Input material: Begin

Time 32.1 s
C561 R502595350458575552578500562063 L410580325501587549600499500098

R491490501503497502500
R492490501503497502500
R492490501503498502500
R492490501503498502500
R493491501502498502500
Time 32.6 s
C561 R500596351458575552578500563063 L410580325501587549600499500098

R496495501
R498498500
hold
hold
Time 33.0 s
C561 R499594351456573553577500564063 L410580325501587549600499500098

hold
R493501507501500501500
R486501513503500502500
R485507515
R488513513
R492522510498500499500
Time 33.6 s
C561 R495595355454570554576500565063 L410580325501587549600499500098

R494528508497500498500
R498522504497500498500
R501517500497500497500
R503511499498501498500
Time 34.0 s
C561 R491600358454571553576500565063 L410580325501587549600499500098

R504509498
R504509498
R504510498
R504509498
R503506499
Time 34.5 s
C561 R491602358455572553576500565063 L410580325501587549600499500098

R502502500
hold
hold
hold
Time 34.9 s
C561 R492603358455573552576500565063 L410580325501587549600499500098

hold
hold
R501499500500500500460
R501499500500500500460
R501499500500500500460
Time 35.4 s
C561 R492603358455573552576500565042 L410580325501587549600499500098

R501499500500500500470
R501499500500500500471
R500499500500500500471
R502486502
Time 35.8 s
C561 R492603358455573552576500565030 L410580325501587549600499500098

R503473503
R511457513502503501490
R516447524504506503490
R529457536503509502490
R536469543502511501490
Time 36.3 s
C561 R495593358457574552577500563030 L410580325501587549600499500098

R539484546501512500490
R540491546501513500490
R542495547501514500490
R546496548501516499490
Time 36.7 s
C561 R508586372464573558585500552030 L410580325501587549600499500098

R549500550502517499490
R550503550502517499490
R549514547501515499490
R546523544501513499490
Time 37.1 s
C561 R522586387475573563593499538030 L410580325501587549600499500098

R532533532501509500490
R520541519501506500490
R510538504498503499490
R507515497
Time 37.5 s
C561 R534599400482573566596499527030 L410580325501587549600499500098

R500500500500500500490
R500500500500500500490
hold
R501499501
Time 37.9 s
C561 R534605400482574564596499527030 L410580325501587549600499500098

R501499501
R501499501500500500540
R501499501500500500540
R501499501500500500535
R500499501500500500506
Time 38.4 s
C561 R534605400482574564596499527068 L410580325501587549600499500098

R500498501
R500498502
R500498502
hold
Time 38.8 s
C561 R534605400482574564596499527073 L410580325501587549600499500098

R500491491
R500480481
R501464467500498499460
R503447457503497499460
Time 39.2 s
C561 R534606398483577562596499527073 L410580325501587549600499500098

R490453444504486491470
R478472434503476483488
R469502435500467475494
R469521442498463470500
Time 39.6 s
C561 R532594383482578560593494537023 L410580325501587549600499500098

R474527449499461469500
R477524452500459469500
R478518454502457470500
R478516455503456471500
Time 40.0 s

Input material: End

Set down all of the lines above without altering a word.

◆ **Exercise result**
Time 32.1 s
C561 R502595350458575552578500562063 L410580325501587549600499500098

R491490501503497502500
R492490501503497502500
R492490501503498502500
R492490501503498502500
R493491501502498502500
Time 32.6 s
C561 R500596351458575552578500563063 L410580325501587549600499500098

R496495501
R498498500
hold
hold
Time 33.0 s
C561 R499594351456573553577500564063 L410580325501587549600499500098

hold
R493501507501500501500
R486501513503500502500
R485507515
R488513513
R492522510498500499500
Time 33.6 s
C561 R495595355454570554576500565063 L410580325501587549600499500098

R494528508497500498500
R498522504497500498500
R501517500497500497500
R503511499498501498500
Time 34.0 s
C561 R491600358454571553576500565063 L410580325501587549600499500098

R504509498
R504509498
R504510498
R504509498
R503506499
Time 34.5 s
C561 R491602358455572553576500565063 L410580325501587549600499500098

R502502500
hold
hold
hold
Time 34.9 s
C561 R492603358455573552576500565063 L410580325501587549600499500098

hold
hold
R501499500500500500460
R501499500500500500460
R501499500500500500460
Time 35.4 s
C561 R492603358455573552576500565042 L410580325501587549600499500098

R501499500500500500470
R501499500500500500471
R500499500500500500471
R502486502
Time 35.8 s
C561 R492603358455573552576500565030 L410580325501587549600499500098

R503473503
R511457513502503501490
R516447524504506503490
R529457536503509502490
R536469543502511501490
Time 36.3 s
C561 R495593358457574552577500563030 L410580325501587549600499500098

R539484546501512500490
R540491546501513500490
R542495547501514500490
R546496548501516499490
Time 36.7 s
C561 R508586372464573558585500552030 L410580325501587549600499500098

R549500550502517499490
R550503550502517499490
R549514547501515499490
R546523544501513499490
Time 37.1 s
C561 R522586387475573563593499538030 L410580325501587549600499500098

R532533532501509500490
R520541519501506500490
R510538504498503499490
R507515497
Time 37.5 s
C561 R534599400482573566596499527030 L410580325501587549600499500098

R500500500500500500490
R500500500500500500490
hold
R501499501
Time 37.9 s
C561 R534605400482574564596499527030 L410580325501587549600499500098

R501499501
R501499501500500500540
R501499501500500500540
R501499501500500500535
R500499501500500500506
Time 38.4 s
C561 R534605400482574564596499527068 L410580325501587549600499500098

R500498501
R500498502
R500498502
hold
Time 38.8 s
C561 R534605400482574564596499527073 L410580325501587549600499500098

R500491491
R500480481
R501464467500498499460
R503447457503497499460
Time 39.2 s
C561 R534606398483577562596499527073 L410580325501587549600499500098

R490453444504486491470
R478472434503476483488
R469502435500467475494
R469521442498463470500
Time 39.6 s
C561 R532594383482578560593494537023 L410580325501587549600499500098

R474527449499461469500
R477524452500459469500
R478518454502457470500
R478516455503456471500
Time 40.0 s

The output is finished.